Check out this sprawl: urban blight as an artform

Artcite is currently accepting submissions from the Windsor-Essex and Detroit area for their newest collaborative photography installment, “Check Out This Sprawl.”

The exhibit will be presented alongside the Citizen’s Environment Alliance’s (CEA) annual “Smogfest” events in Artcite’s west gallery.

The photographs submitted to Artcite must investigate or highlight issues of sprawl in the area.

The photographs may include themes of community, economy, social impact of big box and suburban development, encroachment of farmland and green spaces to big box and housing developments, historic buildings lost to new development, under-utilized and ailing buildings and neighbourhoods, or urban blight.

Artcite is also looking for photographs that reflect positive social change in the community, such as revitalized buildings, neighbourhoods, and guerilla gardening, among other things.

All submissions that fit the above criteria will be included in this collective installation.

There are no restrictions in regards to photo dimensions and photos can be in colour or black and white, and can be digitally printed.

The photos will be hung in a first come, first hung in salon style. There is also no limit on the number of photographs a person may submit, but Artcite is asking that individuals include an identification label with the artist’s name, address, telephone number, and e-mail address.

In this exhibit work from celebrated photographer John Ganis of Detroit, among many other photographers will be displayed.

Ganis is currently showing a number of his photographs in a traveling installation called, “Imaging a Shattering Earth” at the National Gallery of Canada.

More information is available online at,

Another featured artist is Adam Glover with his installation piece, “Man Made.”

According to Glover, “Man Made” is “an installation based on selectively choosing and displaying some of the ‘video images’ from my ever growing collection of urban subject matter across a series of out-dated televisions at random looping intervals.”

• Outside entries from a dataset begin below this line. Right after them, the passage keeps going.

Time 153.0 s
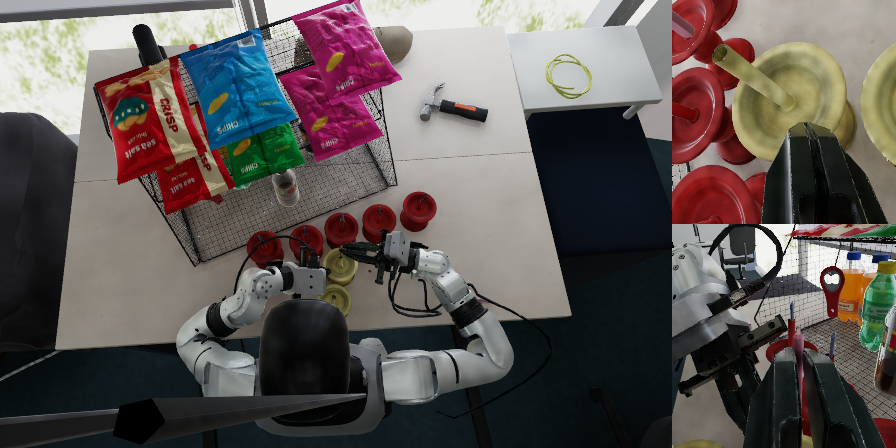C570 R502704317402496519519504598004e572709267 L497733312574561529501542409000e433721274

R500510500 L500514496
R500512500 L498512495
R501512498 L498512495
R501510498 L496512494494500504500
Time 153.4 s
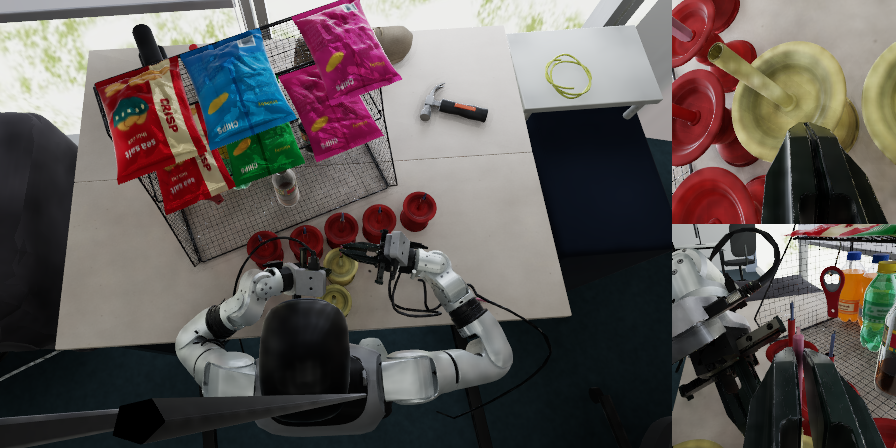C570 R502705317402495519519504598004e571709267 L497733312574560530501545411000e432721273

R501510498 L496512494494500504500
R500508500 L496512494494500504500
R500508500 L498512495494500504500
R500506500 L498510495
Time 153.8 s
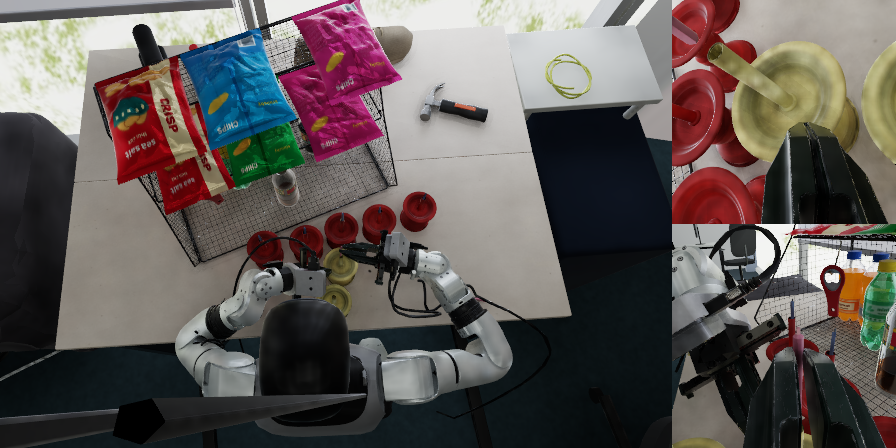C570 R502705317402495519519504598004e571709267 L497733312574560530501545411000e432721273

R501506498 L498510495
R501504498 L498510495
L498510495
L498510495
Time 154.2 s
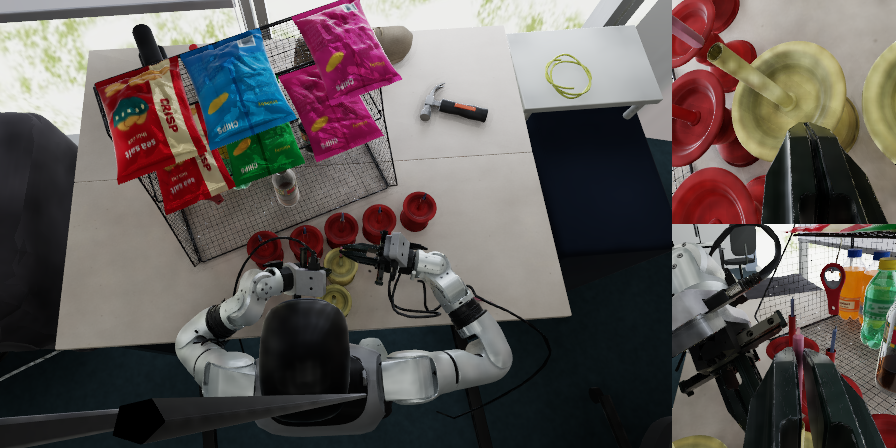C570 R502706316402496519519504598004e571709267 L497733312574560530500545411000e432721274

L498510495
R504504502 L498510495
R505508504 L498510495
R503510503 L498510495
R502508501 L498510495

Glover stated, “These images address the issue of urban sprawl but from the point of view of an individual trying to look for the soul within it. There is a terrible beauty within the face mass-production.”

Glover works with image creation, manipulation and multiplication.

Additionally, Glover has also been “actively engaged in the capturing the likenesses of subjects that reflect the role of the individual within the generic,” in his words.

Through this, Glover has begun the production of video loops based on a process of fragmentations using older technologies and showing the leavings of a sprawling community.

If you are interested in submitting to this collective installation, all submissions are to be brought to Artcite, located at 109 University Ave. W., by Saturday, May 17 at 5 p.m.

The “Check Out This Sprawl” exhibit will open on Friday, May 23 at 7 p.m. and runs until Saturday, June 21 at 5 p.m.